Get Windows 10 patch KB 3035583 suddenly reappears on Win7/8.1 PCs

The 10th version of the Microsoft's much-maligned malware rolled out Tuesday afternoon with no warning or mention

Around noon Pacific time on Tuesday, I started receiving notices from Windows 7 and 8.1 users that the old, dreaded Get Windows 10 patch KB 3035583 had returned. As of early Wednesday morning, neither the official Windows Update list nor the KB article itself mention a new release. It appears Microsoft simply shipped it out again and didn't bother to tell anybody.

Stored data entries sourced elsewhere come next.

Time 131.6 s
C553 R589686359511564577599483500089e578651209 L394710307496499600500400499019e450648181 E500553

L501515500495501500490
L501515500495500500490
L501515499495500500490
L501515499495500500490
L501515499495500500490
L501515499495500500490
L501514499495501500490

No doubt you recall KB 3035583 -- a patch better described as adware, or a "potentially unwanted program." It first appeared last March, titled "Update enables additional capabilities for Windows Update notifications in Windows 8.1 and Windows 7 SP1." We didn't figure out until a week later that it was in fact dropping the Get Windows 10 (GWX) installation subsystem.

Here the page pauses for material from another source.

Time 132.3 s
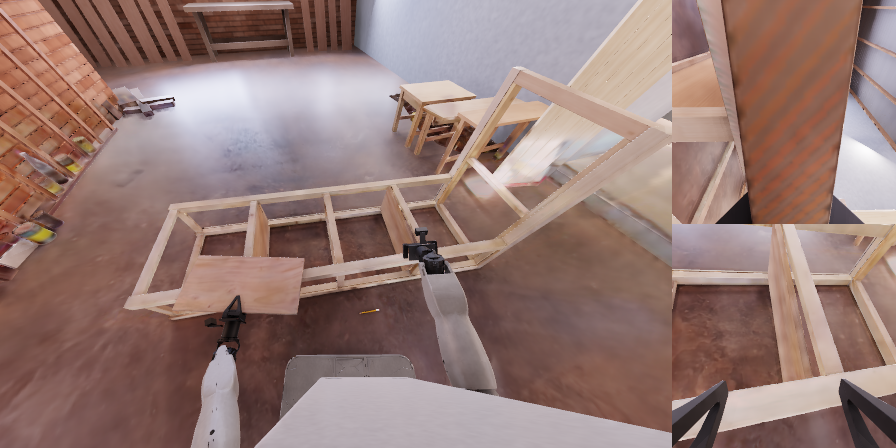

GWX has drawn nearly universal condemnation. It has a complex installer that puts hooks into various and sundry parts of Windows 7 and 8.1, all of which are designed to convince you to upgrade to Windows 10.

GWX has been associated with all manner of ills, including the following:

  • Nagging and misleading upgrade messages (including one message that only listed "Upgrade now" or "Upgrade tonight" as options)
  • Forced download of 3GB to 5GB of unwanted installation files
  • Automatic launching of the upgrade program -- a "mistake," per Microsoft
  • Scheduled tasks and trigger programs that won't go away even if you uninstall the patch.

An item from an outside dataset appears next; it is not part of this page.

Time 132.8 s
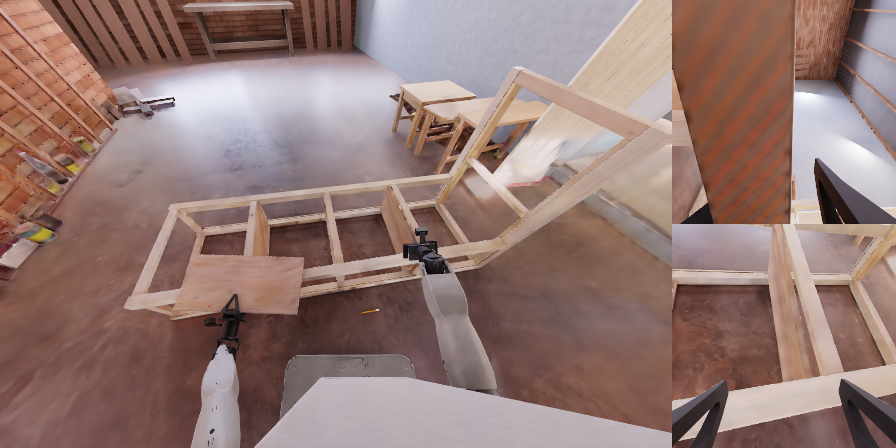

Even the KB article that was supposed to explain how to bypass GWX's excesses was wrong, until research forced Microsoft to fix it. Of course, GWX doesn't give you an opportunity to simply say, "Go away and stop bothering me."

Thanks to more than 100 respondents on, Twitter, and AskWoody on Facebook, I've been able to piece together the information that Microsoft somehow neglected to give us.

It looks like most Windows 7 and 8.1 Home and Pro PCs received the patch in Windows Update on Tuesday afternoon. (Enterprise didn't get it, as before.) Some systems have it listed among the Optional patches in Windows Update and others as Important -- with no clear reason for the distinction. The description of the patch (in the right pane if you click on the Windows Update entry) says it's a "Recommended Update."

For those who have the Windows Update settings box marked "Give me recommended updates the same way I receive important updates" unchecked, the entry in Windows Update appears italicized. (I always wondered what turned the WU entries italicized.)

I've seen only rare reports that the patch in Windows Update is "checked" -- that is, KB 3035583 will install for those who have "Install updates automatically (recommended)" or "Download updates but let me choose whether to install them" chosen as the Important updates installation option.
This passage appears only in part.